Friday, February 13, 2009


A Chorus of Frogs

The chorus in Aristophanes' Frogs croaks "brekekekex koax koax" (line 209 and elsewhere). For an amusing commentary, see George Horton, In Argolis (Chicago: McClurg, 1902), pp. 51-54:
Who says that ancient Greek is not spoken in this country still? Just as we emerged from the lane, I heard a chorus of voices shouting an immortal line from Aristophanes. I stopped and listened, with the same feeling of pleasure that one might experience in unexpectedly hearing the voice of an old friend in a strange land. Yes, there they were!
"Kek, kek, kek, koax!"
There was no chance to dispute the pronunciation, or to doubt for one moment its genuineness. The throats were Greek, and older than Aristophanes himself; pre-Mycenaean, pre-Pelasgian, pre-anything that the archaeologists wot of. I do not know why they said
"Kek, kek, kek, koax!"
nor what they meant by it,—whether it is a prophecy, a song, or a curse; but I do know that these voices have been repeating it, insisting upon it, chattering about it, ever since the Seven fell before Thebes,—and long ere that.

I crept through the tall wheat to the shaft of an old well, and peeped down. Half a dozen feet below me, three or four frogs were floating buoyantly, their hind legs trailing listlessly behind them, their heads raised to the sky. Even as I looked, one of them began his "Kek, kek, kek" and two or three interrupted him with a In raucous and derisive "Koax!"

I looked sharply into their big bulging eyes, and I fancied I detected there a faint gleam of amusement, perhaps of derision. If so, I think I understood. At any rate, I have stuck pretty faithfully to my Greek for a layman, and perhaps I am entitled to an opinion.

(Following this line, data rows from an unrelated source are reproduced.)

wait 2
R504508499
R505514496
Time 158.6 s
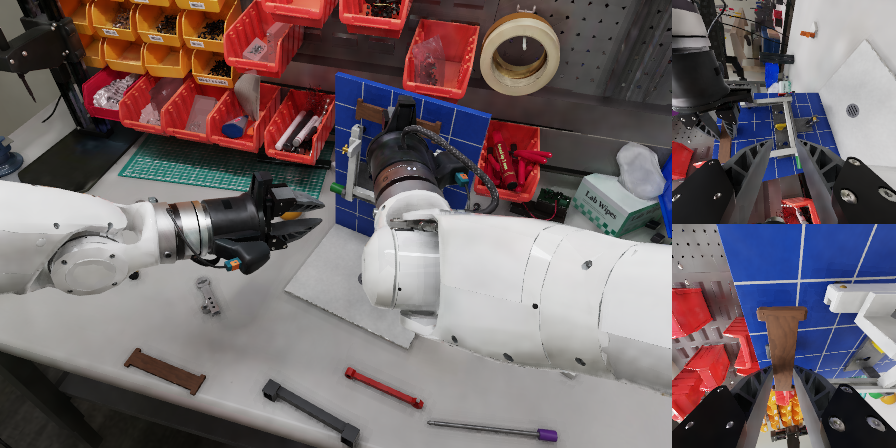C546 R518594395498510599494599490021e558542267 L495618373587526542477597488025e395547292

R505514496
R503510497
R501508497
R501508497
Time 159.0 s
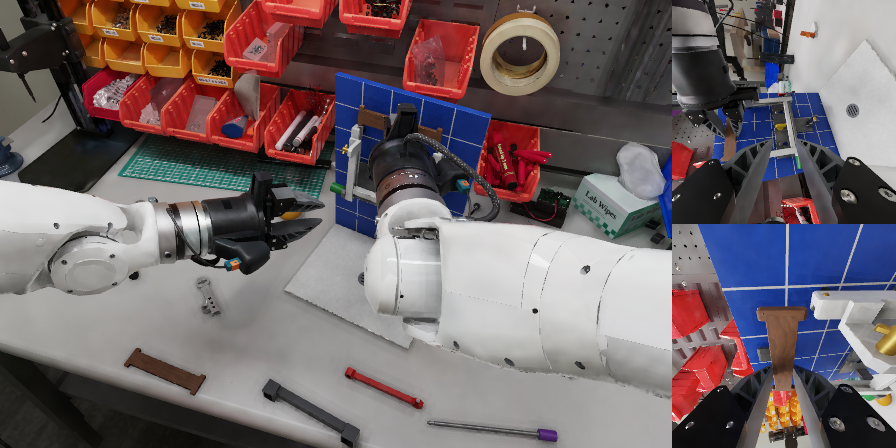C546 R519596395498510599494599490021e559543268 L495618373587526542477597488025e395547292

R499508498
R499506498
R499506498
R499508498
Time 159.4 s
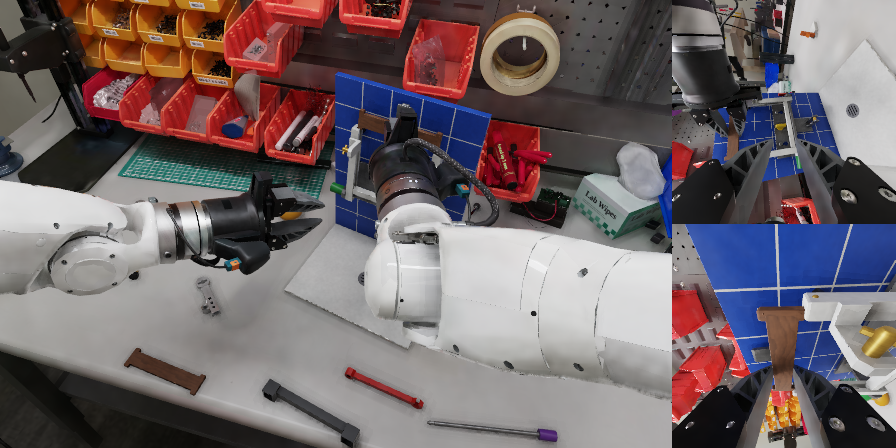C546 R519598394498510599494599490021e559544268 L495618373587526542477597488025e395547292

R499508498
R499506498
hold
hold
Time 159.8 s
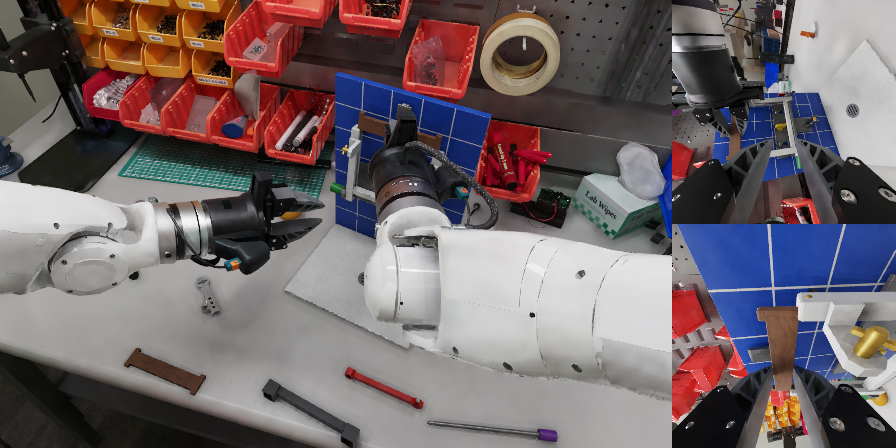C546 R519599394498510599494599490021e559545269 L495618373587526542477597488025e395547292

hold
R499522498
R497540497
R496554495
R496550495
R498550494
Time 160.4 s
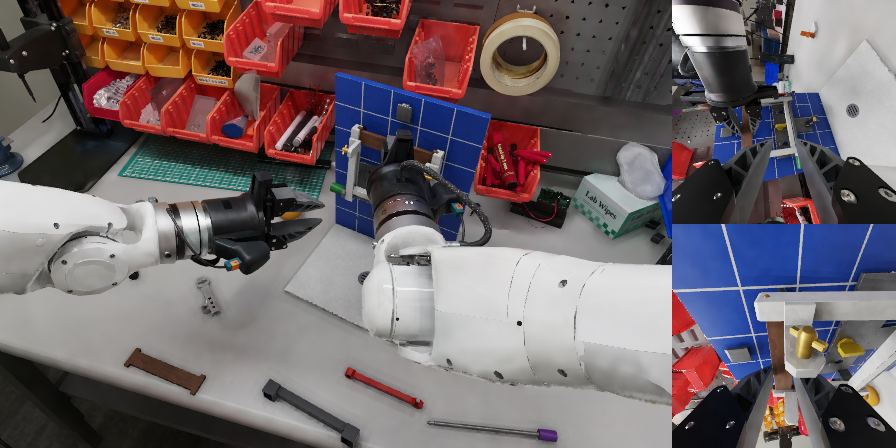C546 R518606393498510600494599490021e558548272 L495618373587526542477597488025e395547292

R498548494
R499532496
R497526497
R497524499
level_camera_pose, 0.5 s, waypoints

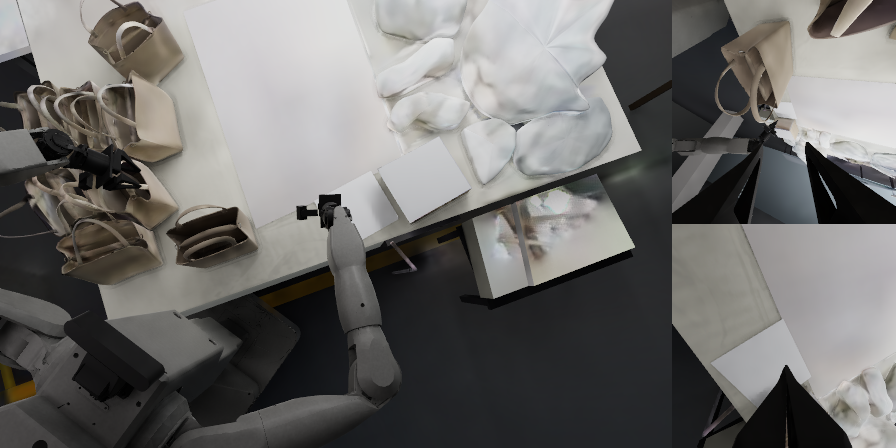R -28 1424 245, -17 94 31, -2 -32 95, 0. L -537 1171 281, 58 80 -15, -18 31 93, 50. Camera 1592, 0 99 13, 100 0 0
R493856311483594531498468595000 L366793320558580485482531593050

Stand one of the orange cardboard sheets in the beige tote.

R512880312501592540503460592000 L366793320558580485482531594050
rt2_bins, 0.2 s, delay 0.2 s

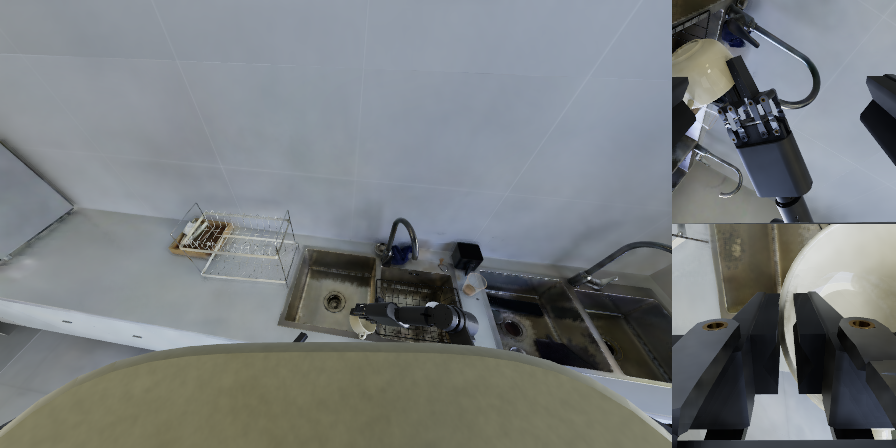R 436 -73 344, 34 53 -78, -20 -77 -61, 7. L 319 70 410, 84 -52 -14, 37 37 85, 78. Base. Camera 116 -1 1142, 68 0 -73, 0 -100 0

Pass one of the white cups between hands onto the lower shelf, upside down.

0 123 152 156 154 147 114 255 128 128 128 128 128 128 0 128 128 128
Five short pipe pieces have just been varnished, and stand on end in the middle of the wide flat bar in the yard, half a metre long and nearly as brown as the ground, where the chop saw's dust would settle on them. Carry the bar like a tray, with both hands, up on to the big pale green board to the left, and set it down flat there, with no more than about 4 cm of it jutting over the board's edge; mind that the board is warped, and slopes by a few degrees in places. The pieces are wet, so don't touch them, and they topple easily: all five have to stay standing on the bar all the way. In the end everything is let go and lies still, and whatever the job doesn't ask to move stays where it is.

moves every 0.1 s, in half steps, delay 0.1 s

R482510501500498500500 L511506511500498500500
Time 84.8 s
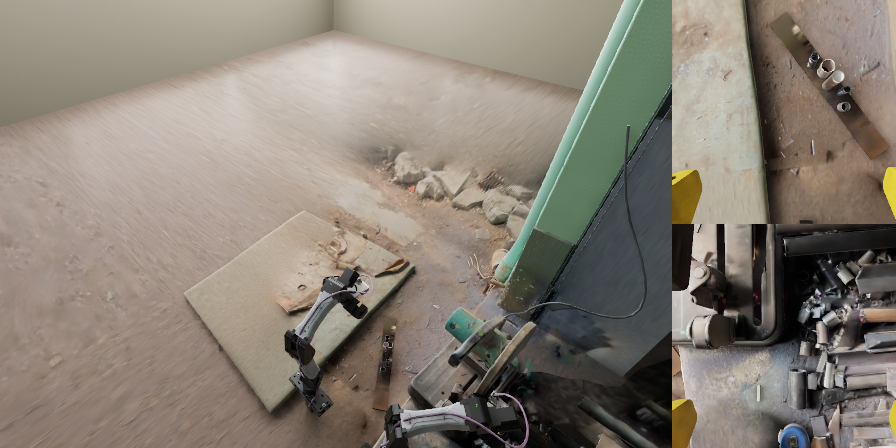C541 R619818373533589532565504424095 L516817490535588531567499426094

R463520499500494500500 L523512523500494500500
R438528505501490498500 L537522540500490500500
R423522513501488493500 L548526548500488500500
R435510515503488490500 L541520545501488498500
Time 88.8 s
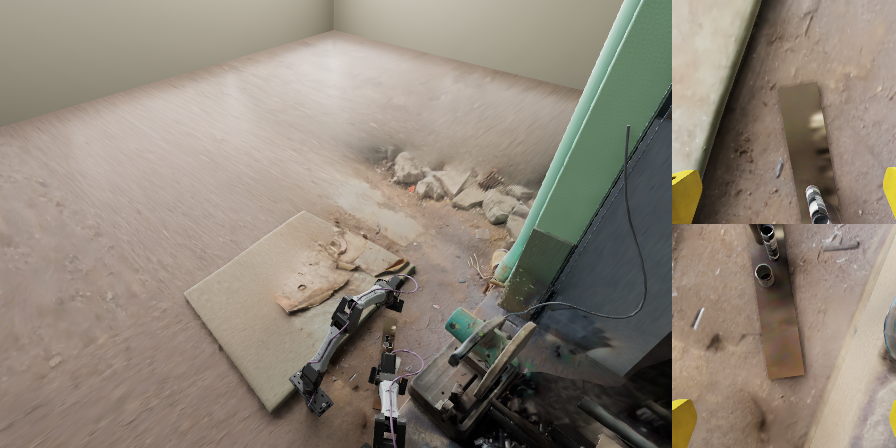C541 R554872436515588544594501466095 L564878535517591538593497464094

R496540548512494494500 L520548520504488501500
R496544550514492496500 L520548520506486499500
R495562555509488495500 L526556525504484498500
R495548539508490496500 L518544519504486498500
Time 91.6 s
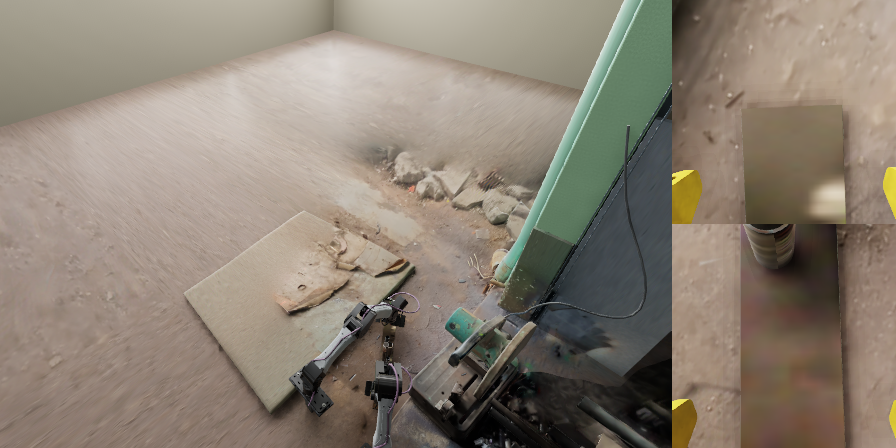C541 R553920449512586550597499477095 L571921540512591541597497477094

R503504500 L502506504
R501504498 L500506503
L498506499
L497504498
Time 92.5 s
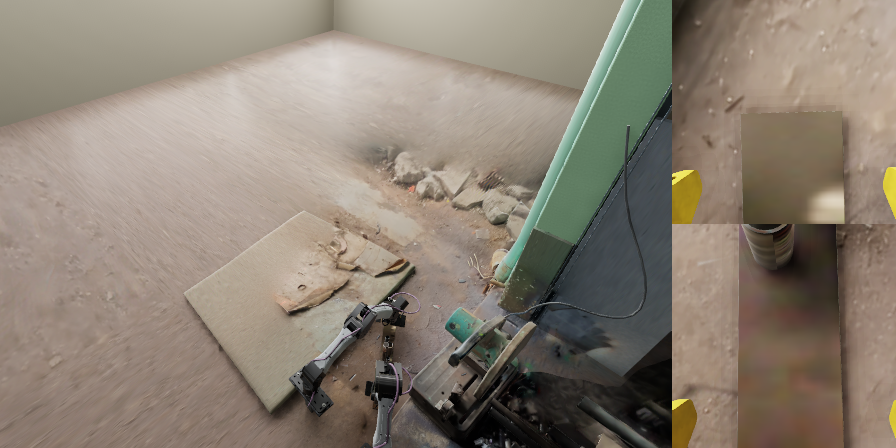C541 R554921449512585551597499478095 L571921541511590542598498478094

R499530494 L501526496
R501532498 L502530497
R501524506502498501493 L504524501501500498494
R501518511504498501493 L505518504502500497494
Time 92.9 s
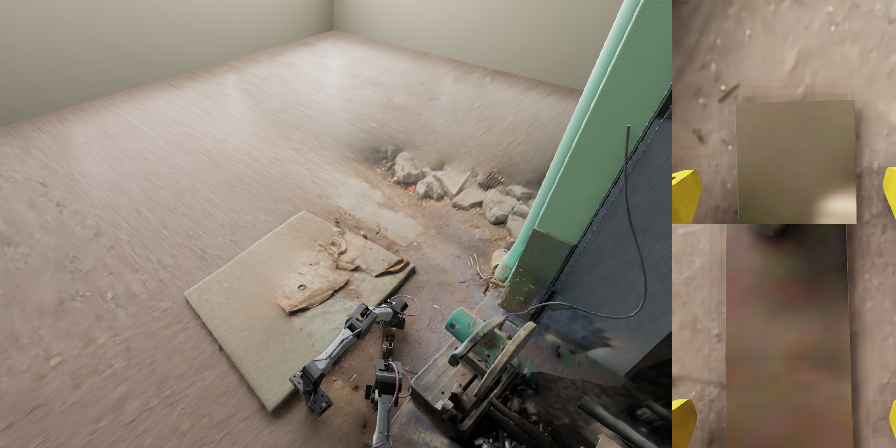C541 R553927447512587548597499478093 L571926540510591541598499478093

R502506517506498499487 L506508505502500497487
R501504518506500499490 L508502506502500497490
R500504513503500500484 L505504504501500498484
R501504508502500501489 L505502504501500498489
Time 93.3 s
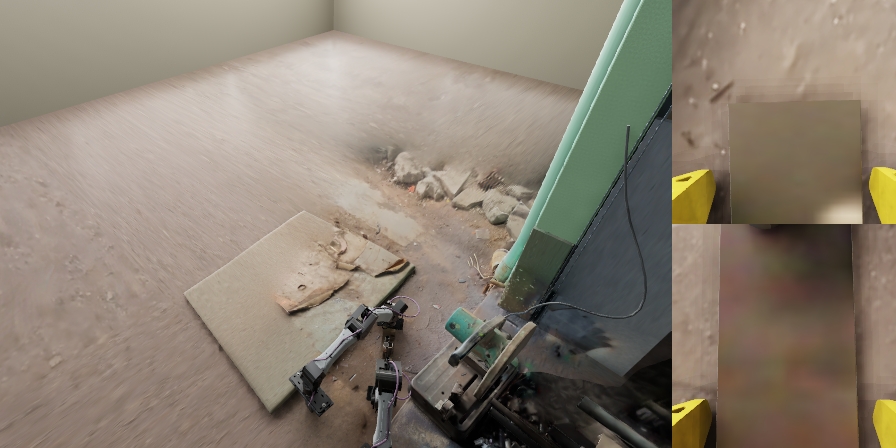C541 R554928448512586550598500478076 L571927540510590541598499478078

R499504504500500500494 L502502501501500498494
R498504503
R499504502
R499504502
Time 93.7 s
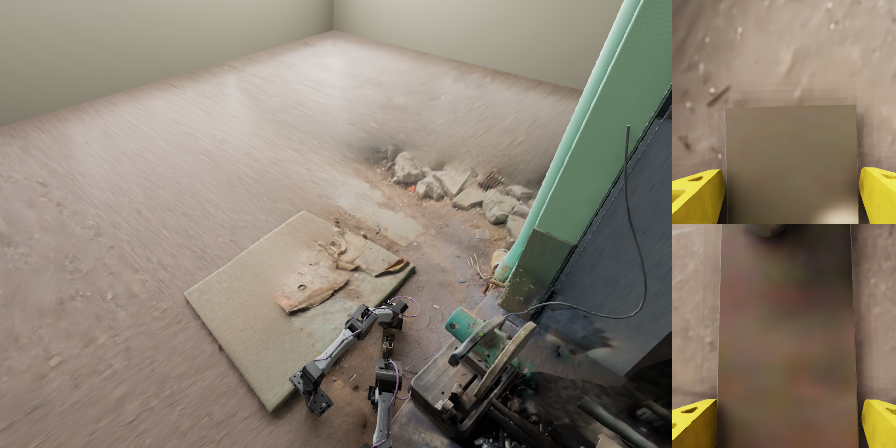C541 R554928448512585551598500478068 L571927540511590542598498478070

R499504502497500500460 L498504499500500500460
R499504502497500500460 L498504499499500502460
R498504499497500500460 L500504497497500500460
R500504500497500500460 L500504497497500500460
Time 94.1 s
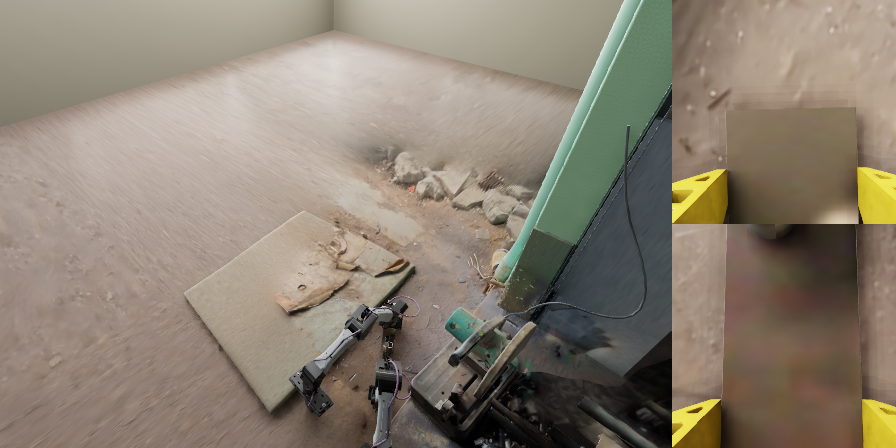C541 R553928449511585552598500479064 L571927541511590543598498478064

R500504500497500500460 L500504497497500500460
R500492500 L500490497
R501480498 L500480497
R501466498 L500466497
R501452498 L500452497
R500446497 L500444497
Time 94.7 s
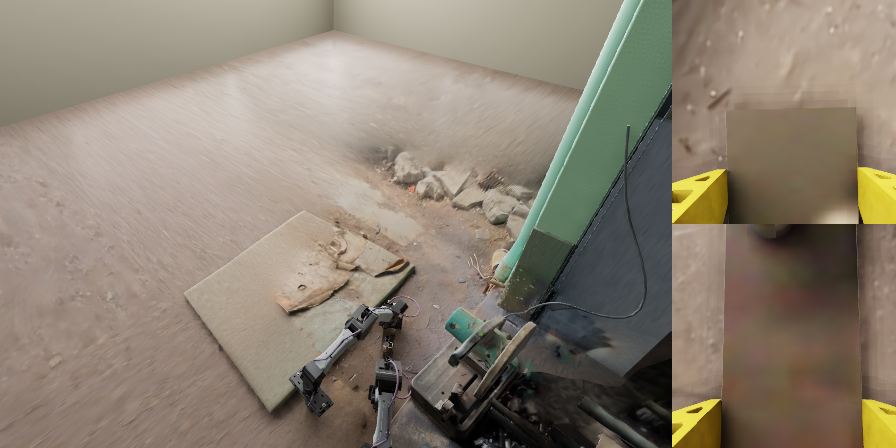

There they were, in a marsh or a puddle, while tall Achilles was driving his maddened horses about Troy and the limp corse of beautiful Hector bounded through the dust, and they knew that a coward's arrow would smite him in the heel; there they were when proud King Agamemnon walked to his palace-gates on carpets, lest the earth defile his victorious feet, and they knew that he was a cuckold and that a shameful death awaited him within; there they were while Pericles and Phidias were supreme in Athens, and they knew that the most of those divine works of art would melt away in barbarian or Christian lime-kilns, and that a Venetian bomb would wreck the Parthenon; there they were when Aeschylus was fighting with the Greek navy at Salamis, and they knew that the filthy Turk would defile the soil of Hellas with slavery and moral degradation for hundreds of years. Argolis And they looked on all the time out of bulging, humorous eyes, and cried—
"Kek, kek, kek, koax!"
Away with your Pindars, your Miltons, your Tennysons, your Gibbons, your Ciceros, your Websters! We take ourselves too seriously, we mortals, with our little ephemeral dynasties, religions, civilizations! The voice of the frogs outlives them all; and what other voice so expressively sums up the whole matter as these that cry
"Kek, kek, kek, koax!"
Update: Thanks to Fran Manushkin for drawing my attention to the Stephen Sondheim musical The Frogs, which has a clever version of the frogs' chorus.